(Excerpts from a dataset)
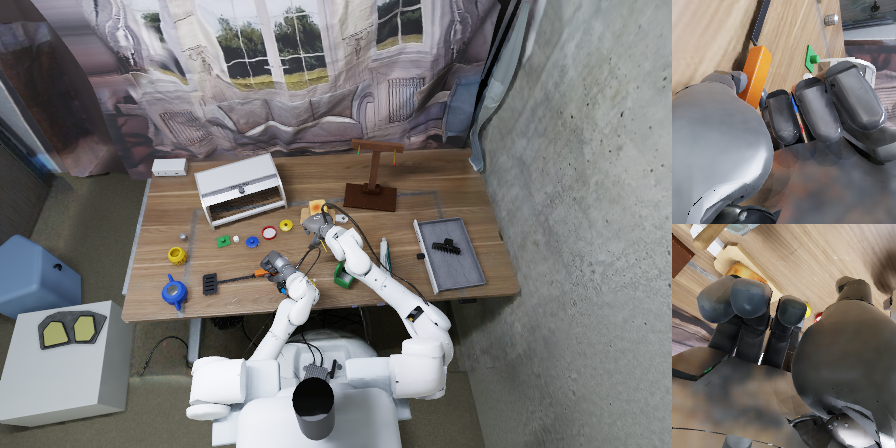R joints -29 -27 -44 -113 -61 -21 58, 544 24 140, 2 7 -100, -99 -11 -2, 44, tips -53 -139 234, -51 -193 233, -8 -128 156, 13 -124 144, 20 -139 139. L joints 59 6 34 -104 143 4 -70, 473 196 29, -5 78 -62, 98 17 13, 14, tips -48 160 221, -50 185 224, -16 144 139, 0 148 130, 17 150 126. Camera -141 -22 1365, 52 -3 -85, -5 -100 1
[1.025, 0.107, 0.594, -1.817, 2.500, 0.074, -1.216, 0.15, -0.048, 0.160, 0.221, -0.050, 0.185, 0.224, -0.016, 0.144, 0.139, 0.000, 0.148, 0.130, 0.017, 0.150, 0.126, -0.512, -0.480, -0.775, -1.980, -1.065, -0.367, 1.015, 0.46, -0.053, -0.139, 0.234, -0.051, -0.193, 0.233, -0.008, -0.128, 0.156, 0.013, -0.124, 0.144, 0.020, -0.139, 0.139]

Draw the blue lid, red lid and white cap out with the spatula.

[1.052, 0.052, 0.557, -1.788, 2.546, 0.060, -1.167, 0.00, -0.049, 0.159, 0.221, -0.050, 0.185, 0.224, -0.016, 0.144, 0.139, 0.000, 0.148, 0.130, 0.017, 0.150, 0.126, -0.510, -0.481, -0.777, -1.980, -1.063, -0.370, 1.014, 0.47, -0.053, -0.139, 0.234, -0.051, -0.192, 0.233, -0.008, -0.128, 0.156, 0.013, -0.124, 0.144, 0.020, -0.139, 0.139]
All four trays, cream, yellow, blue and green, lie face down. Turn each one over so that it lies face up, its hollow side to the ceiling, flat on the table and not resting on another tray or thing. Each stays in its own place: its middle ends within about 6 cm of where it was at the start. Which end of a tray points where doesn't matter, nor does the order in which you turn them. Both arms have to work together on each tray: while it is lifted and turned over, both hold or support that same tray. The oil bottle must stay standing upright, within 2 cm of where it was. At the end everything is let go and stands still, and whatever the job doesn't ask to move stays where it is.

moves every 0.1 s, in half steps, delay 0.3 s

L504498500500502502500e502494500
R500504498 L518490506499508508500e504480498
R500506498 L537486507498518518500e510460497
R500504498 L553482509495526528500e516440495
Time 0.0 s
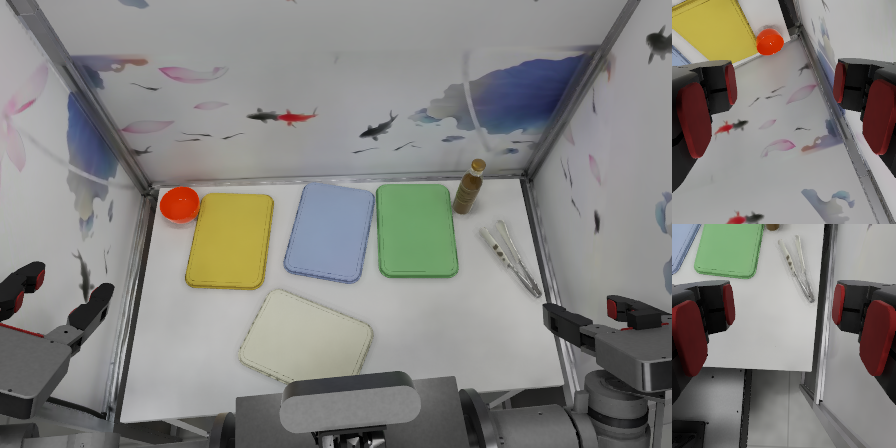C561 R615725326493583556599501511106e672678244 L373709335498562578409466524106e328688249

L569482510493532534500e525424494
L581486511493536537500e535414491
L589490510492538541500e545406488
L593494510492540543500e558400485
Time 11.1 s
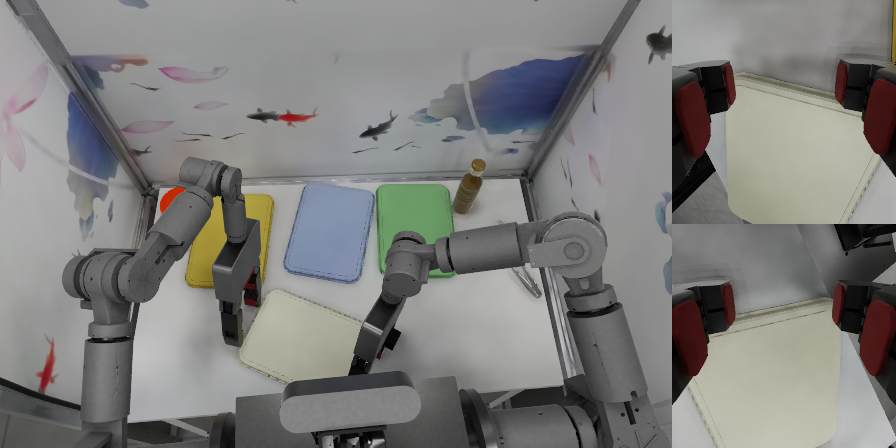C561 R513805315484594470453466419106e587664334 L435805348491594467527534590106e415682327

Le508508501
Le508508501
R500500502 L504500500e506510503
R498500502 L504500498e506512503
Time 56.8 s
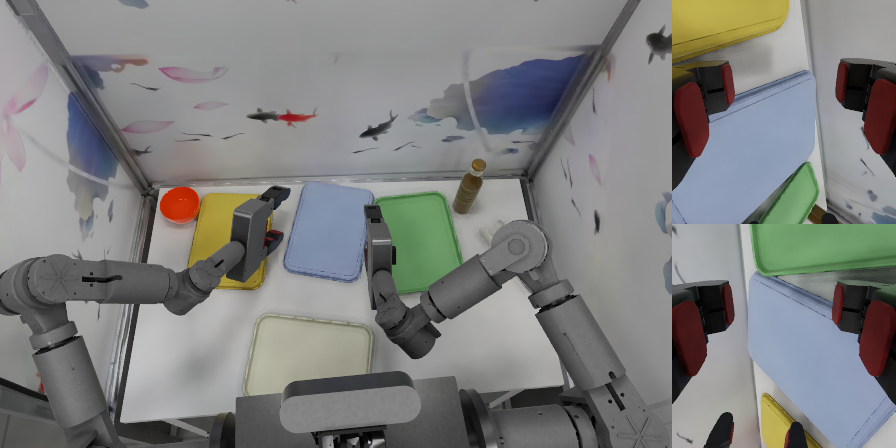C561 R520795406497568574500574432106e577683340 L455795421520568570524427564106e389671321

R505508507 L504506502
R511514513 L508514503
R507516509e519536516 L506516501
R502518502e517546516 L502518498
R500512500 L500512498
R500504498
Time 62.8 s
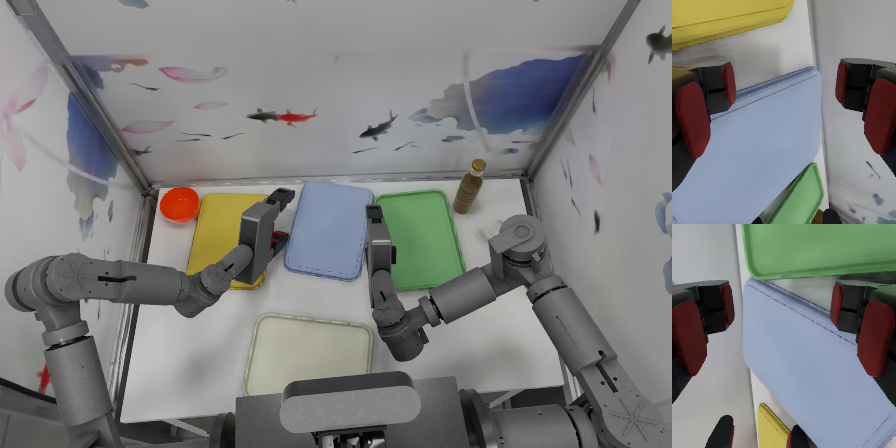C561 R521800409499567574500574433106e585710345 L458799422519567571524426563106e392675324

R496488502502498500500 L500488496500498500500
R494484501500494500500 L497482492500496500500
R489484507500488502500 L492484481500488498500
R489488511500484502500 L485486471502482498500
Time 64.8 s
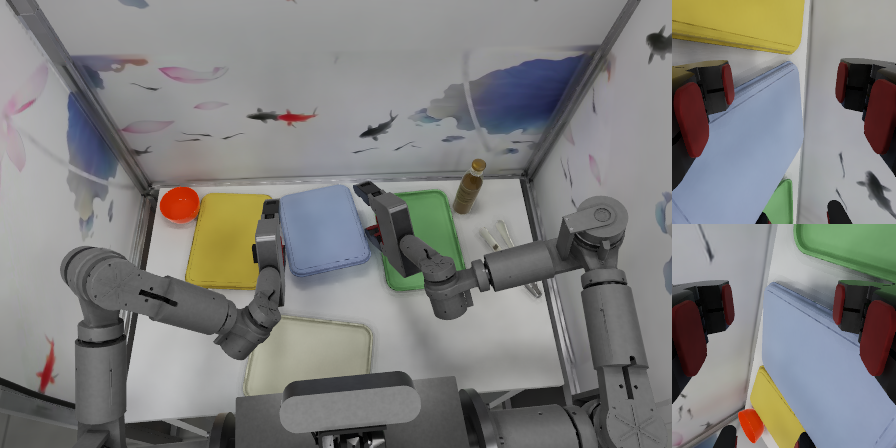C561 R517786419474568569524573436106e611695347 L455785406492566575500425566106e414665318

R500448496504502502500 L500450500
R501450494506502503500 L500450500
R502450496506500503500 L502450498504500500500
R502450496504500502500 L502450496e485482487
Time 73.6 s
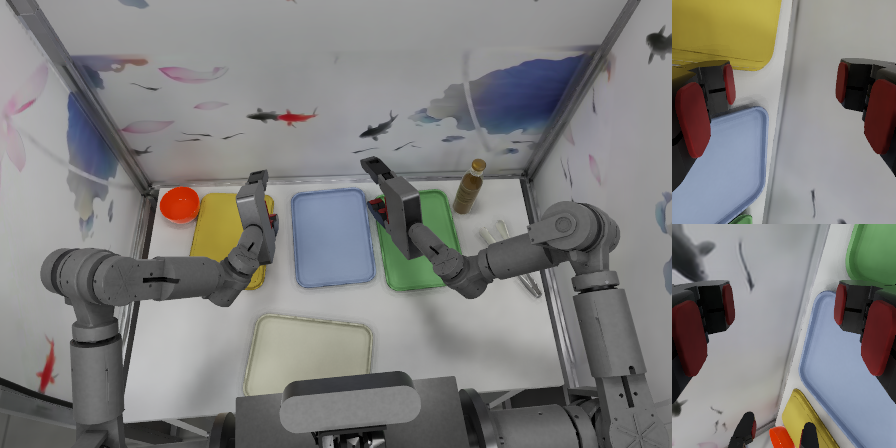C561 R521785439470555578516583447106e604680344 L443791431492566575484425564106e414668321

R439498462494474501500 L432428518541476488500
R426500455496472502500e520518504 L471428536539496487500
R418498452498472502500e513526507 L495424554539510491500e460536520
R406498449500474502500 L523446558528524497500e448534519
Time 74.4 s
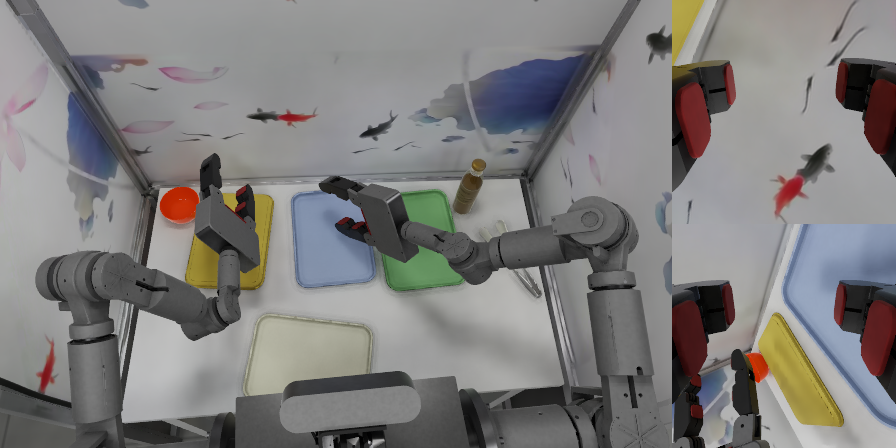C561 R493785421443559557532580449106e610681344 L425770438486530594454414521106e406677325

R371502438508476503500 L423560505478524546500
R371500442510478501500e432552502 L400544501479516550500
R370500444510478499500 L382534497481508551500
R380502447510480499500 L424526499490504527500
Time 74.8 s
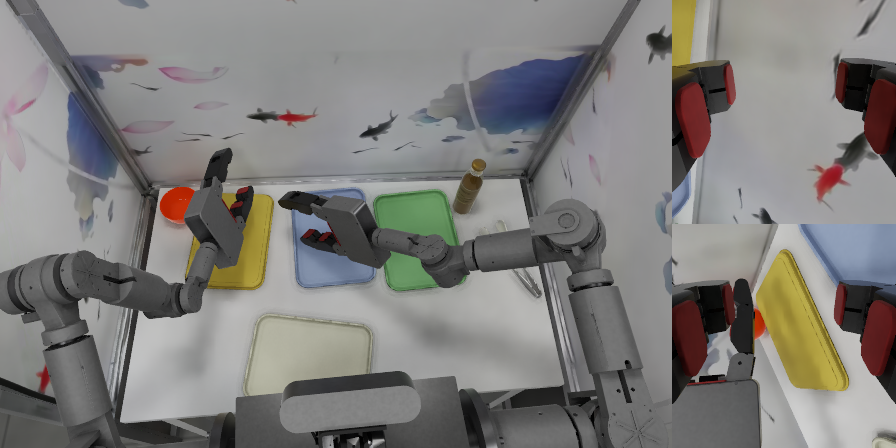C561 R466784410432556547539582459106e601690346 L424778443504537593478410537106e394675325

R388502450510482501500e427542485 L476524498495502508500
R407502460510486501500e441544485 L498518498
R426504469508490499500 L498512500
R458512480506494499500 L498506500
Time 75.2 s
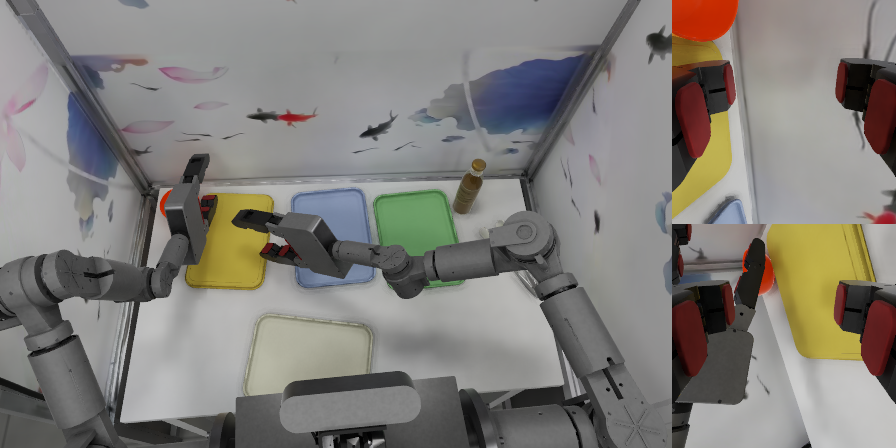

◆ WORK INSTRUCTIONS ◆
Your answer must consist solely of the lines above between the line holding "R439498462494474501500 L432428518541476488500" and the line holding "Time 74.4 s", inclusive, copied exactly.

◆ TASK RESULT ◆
R439498462494474501500 L432428518541476488500
R426500455496472502500e520518504 L471428536539496487500
R418498452498472502500e513526507 L495424554539510491500e460536520
R406498449500474502500 L523446558528524497500e448534519
Time 74.4 s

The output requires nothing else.